For more control over the value field, you can pass a schema definition into the fieldTypes array.

import {defineConfig} from 'sanity'
import {internationalizedArray} from 'sanity-plugin-internationalized-array'

 export const defineConfig({
  // ...
  plugins: [
    internationalizedArray({
      languages: [
        {id: 'en', title: 'English'},
        {id: 'fr', title: 'French'}
      ],
      fieldTypes: [
        defineField({
          name: 'featuredProduct',
          type: 'reference',
          to: [{type: 'product'}]
          hidden: (({document}) => !document?.title)
        })
      ],
    })
  ]
})

This would also create two new fields in your schema.

  • internationalizedArrayFeaturedProduct an array field of:
  • internationalizedArrayFeaturedProductValue an object field, with a single string field inside called value

Note that the name key in the field gets rewritten to value and is instead used to name the object field.

Shape of stored data

The custom input contains buttons which will add new array items with the language as the _key value. Data returned from this array will look like this:

"greeting": [
  { "_key": "en", "value": "hello" },
  { "_key": "fr", "value": "bonjour" },
]

Querying data

Using GROQ filters you can query for a specific language key like so:

*[_type == "person"] {
  "greeting": greeting[_key == "en"][0].value
}

Migrate from objects to arrays

See the migration script inside ./migrations/transformObjectToArray.js of this Repo.
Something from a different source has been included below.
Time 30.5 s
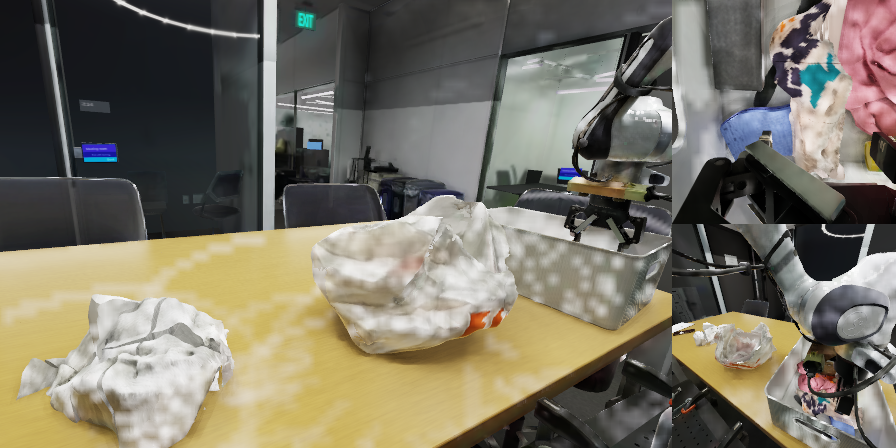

Follow the instructions inside the script and set the _type and field name you wish to target.

Please take a backup first!

Why store localized field data like this?

The most popular way to store field-level translated content is in an object using the method prescribed in @sanity/language-filter. This works well and creates tidy object structures, but also create a unique field path for every unique field name, multiplied by the number of languages in your dataset.
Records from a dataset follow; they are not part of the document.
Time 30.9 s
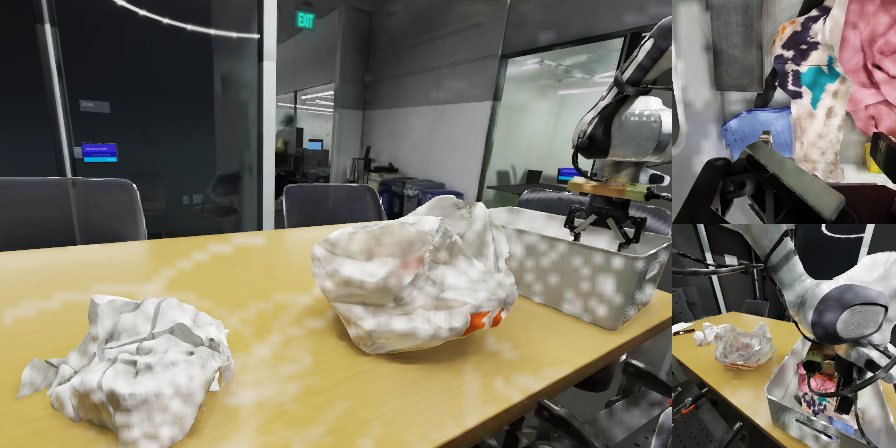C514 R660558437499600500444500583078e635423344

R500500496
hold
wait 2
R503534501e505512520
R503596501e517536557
For most people, this won't become an issue. On a very large dataset with a lot of languages, the Attribute Limit can become a concern. This plugin's arrays will use less attributes than an object once you have more than three languages.

The same content as above, plus a third language, structed as an object of string fields looks like this:

"greeting" {
  "en": "hello",
  "fr": "bonjour",
  "es": "hola"
}

Which creates four unique query paths, one for the object and one for each language.

greeting
greeting.en
greeting.fr
greeting.es

Every language you add to every object that uses this structure will add to the number of unique query paths.

The array created by this plugin creates four query paths by default, but is not effected by the number of languages:

greeting
greeting[]
greeting[]._key
greeting[].value

By using this plugin you can safely extend the number of languages without adding any additional query paths.

MIT © Simeon Griggs See LICENSE

License

MIT-licensed. See LICENSE.

Develop & test

This plugin uses @sanity/plugin-kit with default configuration for build & watch scripts.

See Testing a plugin in Sanity Studio on how to run this plugin with hotreload in the studio.

Release new version

Run "CI & Release" workflow. Make sure to select the main branch and check "Release new version".

Semantic release will only release on configured branches, so it is safe to run release on any branch.